February 25, 2021 · 0 Comments
by BRIAN LOCKHART
Over the past month, the auto industry in North America had a bit of a rough time.
Several automakers had to shut down some lines and others actually closed the plant on a temporary basis.
There wasn’t a slump in sales – the closures were due to a parts shortage.
When you hear that, you might think they ran out of Johnson rods or maybe a shipment of fuel pumps were lost at sea when a container ship ran aground.
Nope – the lines were shut down because of one tiny microchip that wasn’t available.
When the current pandemic changed peoples lifestyles and forced a lot of folks to stay home, sales of smartphones and video games and similar products went through the roof.

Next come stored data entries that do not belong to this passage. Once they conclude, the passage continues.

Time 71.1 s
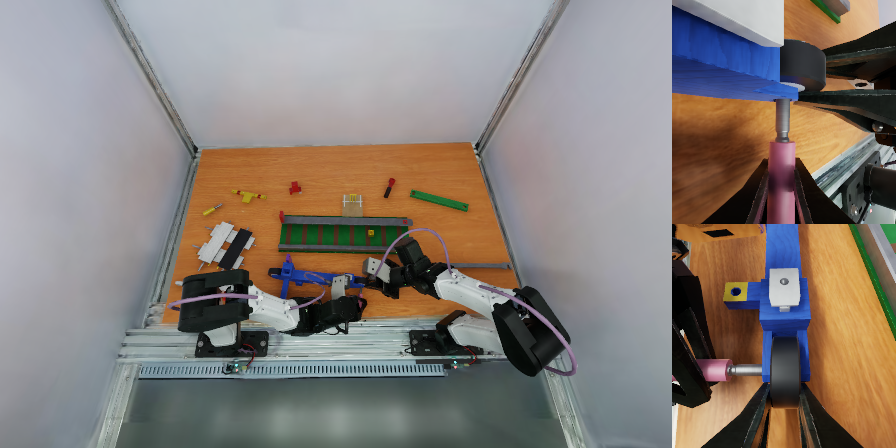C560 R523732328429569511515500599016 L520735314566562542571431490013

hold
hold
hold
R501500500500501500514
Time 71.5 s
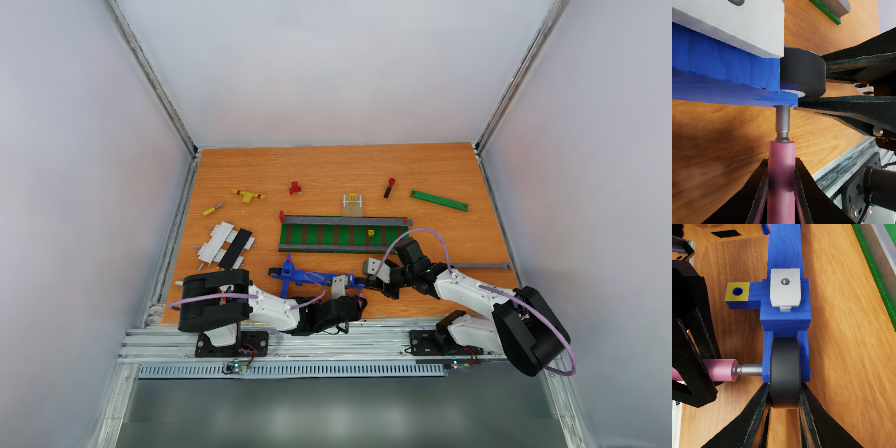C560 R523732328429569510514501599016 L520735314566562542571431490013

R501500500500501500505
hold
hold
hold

It didn’t take Chinese chip manufactures long to switch production to gear their products to that market and away from the auto industry. After all, in the video and smartphone market they were getting orders of one billion, whereas the auto industry required less than 100 million.
Money talks.
It seems unlikely that a single computer chip could stop production in something as important as the auto industry – but it did.

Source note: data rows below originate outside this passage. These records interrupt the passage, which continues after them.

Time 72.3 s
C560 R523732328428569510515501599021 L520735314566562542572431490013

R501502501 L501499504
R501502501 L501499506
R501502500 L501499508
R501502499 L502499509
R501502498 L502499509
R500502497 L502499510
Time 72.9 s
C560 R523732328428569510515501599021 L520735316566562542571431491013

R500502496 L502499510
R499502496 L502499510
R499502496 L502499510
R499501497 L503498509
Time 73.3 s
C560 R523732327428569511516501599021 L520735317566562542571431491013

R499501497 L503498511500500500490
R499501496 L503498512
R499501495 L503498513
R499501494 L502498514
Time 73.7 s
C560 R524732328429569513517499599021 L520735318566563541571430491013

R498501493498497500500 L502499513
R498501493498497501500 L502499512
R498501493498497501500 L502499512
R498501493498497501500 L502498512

After all, those computer chips are now an integral component in new cars.
You can’t sell someone a $30,000 SUV and explain that the traction control they paid for doesn’t work because the computer chip that controls it wasn’t available.
It is amazing how much of our modern lives are controlled by digital technology.

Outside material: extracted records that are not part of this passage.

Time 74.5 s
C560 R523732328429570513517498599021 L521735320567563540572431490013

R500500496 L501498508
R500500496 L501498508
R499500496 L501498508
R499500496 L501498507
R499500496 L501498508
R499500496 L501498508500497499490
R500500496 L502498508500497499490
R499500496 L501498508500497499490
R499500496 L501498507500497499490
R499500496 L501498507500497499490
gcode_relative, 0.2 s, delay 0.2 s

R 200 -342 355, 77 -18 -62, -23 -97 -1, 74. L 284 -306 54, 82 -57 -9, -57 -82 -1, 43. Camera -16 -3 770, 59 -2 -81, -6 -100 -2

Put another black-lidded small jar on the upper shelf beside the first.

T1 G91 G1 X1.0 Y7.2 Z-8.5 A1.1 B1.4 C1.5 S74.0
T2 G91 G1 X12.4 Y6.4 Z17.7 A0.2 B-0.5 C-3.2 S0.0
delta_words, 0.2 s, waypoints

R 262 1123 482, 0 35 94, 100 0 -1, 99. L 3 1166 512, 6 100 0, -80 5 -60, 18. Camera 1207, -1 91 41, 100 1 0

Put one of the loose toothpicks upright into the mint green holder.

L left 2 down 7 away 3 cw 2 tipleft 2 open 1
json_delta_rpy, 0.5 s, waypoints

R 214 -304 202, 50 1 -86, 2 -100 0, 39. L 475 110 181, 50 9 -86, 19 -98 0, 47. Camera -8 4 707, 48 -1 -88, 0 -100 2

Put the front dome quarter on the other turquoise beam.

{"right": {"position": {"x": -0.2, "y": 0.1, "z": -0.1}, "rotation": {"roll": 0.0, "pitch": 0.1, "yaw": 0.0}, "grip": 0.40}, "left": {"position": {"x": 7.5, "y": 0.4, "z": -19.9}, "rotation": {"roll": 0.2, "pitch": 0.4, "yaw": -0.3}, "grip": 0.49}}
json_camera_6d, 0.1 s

It sort of snuck up on us, but once the technology became mainstream, the world changed.
Smartphones aside, digital technology has replaced how things operate on so many levels, you don’t even notice it anymore.
If you ever had one of those big, clunky television sets that weighed a ton and had a picture tube the size of Volkswagen Beetle, you probably appreciate that flat screen you now have hanging on the wall in your rec room.
“There is nothing that will ever replace film,” a professor told us during a discussion about cameras when I was in film school.
At the time, 35 mm film ruled the camera world and the idea of something that could come along and replace it seemed unlikely.
It wasn’t too long after that the concept of digital cameras started to be known in science magazines.
When the first digital cameras were first produced they were more of a curiosity than anything else.
They lacked the depth, colour, and vibrancy of photos produced on regular film. The images produced had an unflattering flatness to them.
However, while the executives at Kodak were asleep at the switch and fiddled while the film world began it’s slow decent into oblivion, other companies realized the camera industry would indeed become part of the digital world – and for good.
Those companies went on to build a better version of the camera then improved on that design. They finally decided to merge the capabilities of a single lens reflex camera with a digital format.
When the first version of a Nikon DSL came on the market, I was on the waiting list to receive one. It was a great camera that made my life a lot easier.
Thanks to the digital world many people can work from home. You can go a year without seeing a co-worker and still get your job done.
I’m not sure how this has affected the greeting card companies, but you are now way more likely to get a holiday or birthday greeting via Facebook than you are through snail mail.
And a hand written letter? That’s almost a lost art form.
I’m pretty sure schools have stopped teaching kids how to write – although I may be wrong. But with most work done on a keyboard now, it’s a lot easier and faster to type a letter than it is to pick up a ballpoint pen and write it out long-hand.
Although I think if you are writing a love-letter of sorts, it may have more impact to tell the girl of your dreams how you feel about her on paper rather than a computer screen.
Digital technology has changed our world so much that without it, we would now be in lot of trouble if something suddenly happened to eliminate it from our lives.
The only drawback is a loss of power plunges us from the digital age to the stone age in the blink of an eye.
For now, I’m going out to check the computer chip that controls the Johnson rod in my car and make sure everything looks A-okay.